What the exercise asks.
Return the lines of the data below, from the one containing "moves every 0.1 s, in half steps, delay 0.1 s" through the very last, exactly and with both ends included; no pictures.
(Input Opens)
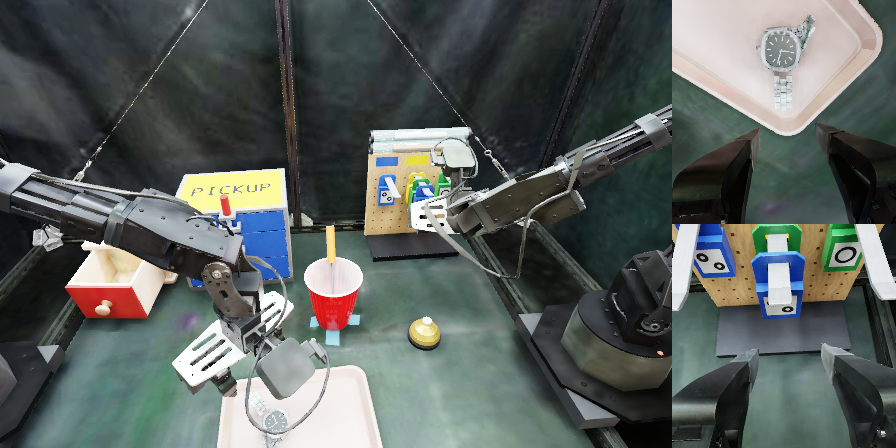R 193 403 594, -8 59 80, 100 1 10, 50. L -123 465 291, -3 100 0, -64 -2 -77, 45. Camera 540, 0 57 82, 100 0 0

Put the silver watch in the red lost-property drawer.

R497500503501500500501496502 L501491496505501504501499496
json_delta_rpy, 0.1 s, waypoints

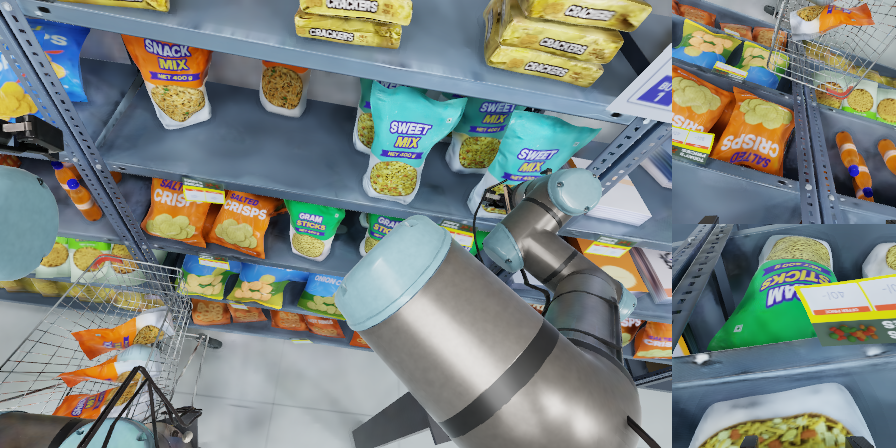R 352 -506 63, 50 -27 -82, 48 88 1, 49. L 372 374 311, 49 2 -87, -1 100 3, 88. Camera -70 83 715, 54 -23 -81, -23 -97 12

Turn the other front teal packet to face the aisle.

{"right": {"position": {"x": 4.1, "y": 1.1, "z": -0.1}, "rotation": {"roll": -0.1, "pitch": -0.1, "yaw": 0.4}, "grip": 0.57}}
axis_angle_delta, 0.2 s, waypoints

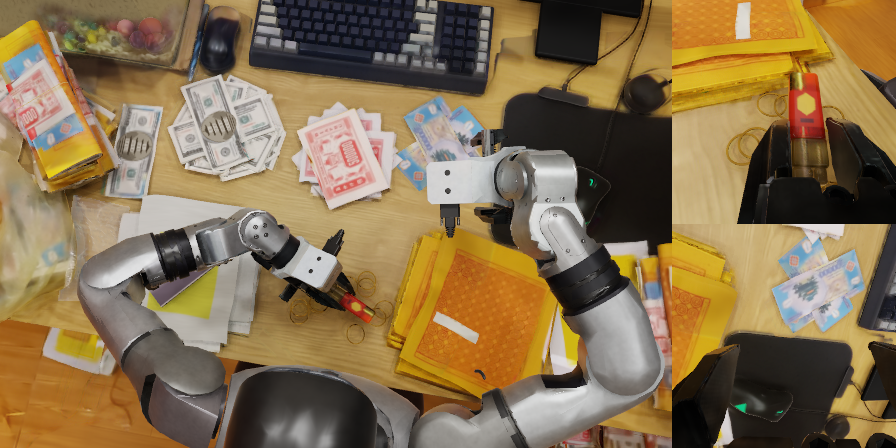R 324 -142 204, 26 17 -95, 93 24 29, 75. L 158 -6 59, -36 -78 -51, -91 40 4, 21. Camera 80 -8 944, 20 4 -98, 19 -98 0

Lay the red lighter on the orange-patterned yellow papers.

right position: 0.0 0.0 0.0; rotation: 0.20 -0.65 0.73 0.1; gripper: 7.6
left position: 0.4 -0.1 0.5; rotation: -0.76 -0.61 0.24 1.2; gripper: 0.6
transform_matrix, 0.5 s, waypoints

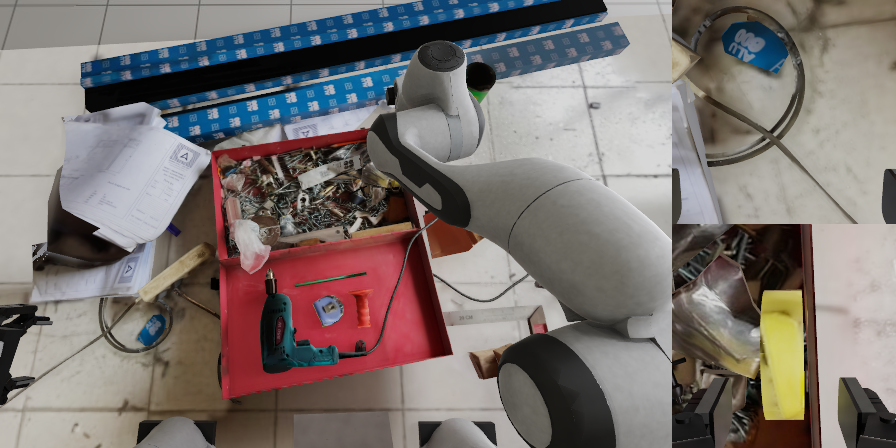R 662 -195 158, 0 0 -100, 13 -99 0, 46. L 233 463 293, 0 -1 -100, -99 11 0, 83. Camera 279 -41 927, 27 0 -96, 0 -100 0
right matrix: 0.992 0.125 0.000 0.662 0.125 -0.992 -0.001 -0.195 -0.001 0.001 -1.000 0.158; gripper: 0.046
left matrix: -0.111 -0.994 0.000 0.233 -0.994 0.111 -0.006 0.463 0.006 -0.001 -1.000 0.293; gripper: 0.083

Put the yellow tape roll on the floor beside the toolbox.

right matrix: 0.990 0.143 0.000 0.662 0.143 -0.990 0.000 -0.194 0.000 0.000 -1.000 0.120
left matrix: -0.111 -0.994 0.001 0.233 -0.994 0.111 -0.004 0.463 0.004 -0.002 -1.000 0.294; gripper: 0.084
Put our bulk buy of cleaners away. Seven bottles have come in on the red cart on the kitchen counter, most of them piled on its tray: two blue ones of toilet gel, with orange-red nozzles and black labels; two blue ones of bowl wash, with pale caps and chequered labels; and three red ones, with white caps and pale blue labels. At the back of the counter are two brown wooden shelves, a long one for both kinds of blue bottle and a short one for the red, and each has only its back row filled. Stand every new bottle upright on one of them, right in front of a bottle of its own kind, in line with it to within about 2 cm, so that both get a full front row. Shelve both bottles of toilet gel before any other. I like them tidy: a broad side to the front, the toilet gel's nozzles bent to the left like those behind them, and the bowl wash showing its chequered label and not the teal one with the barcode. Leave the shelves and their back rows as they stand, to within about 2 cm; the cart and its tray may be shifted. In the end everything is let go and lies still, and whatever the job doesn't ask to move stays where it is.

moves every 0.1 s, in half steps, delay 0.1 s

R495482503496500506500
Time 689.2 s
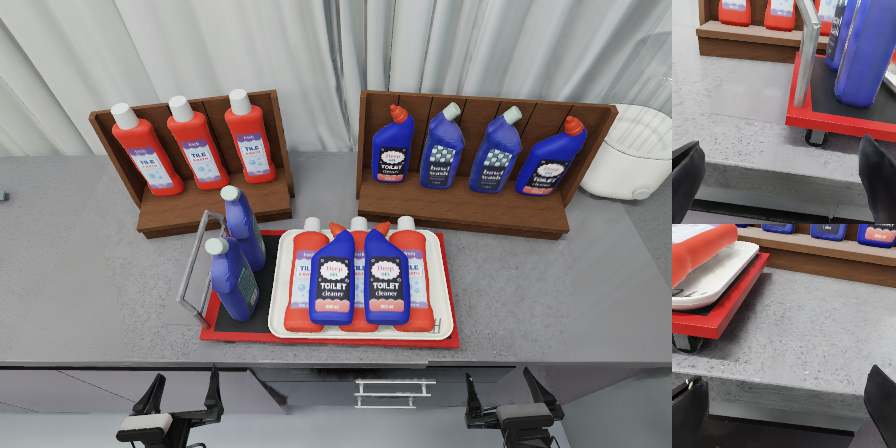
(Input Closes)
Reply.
moves every 0.1 s, in half steps, delay 0.1 s

R495482503496500506500
Time 689.2 s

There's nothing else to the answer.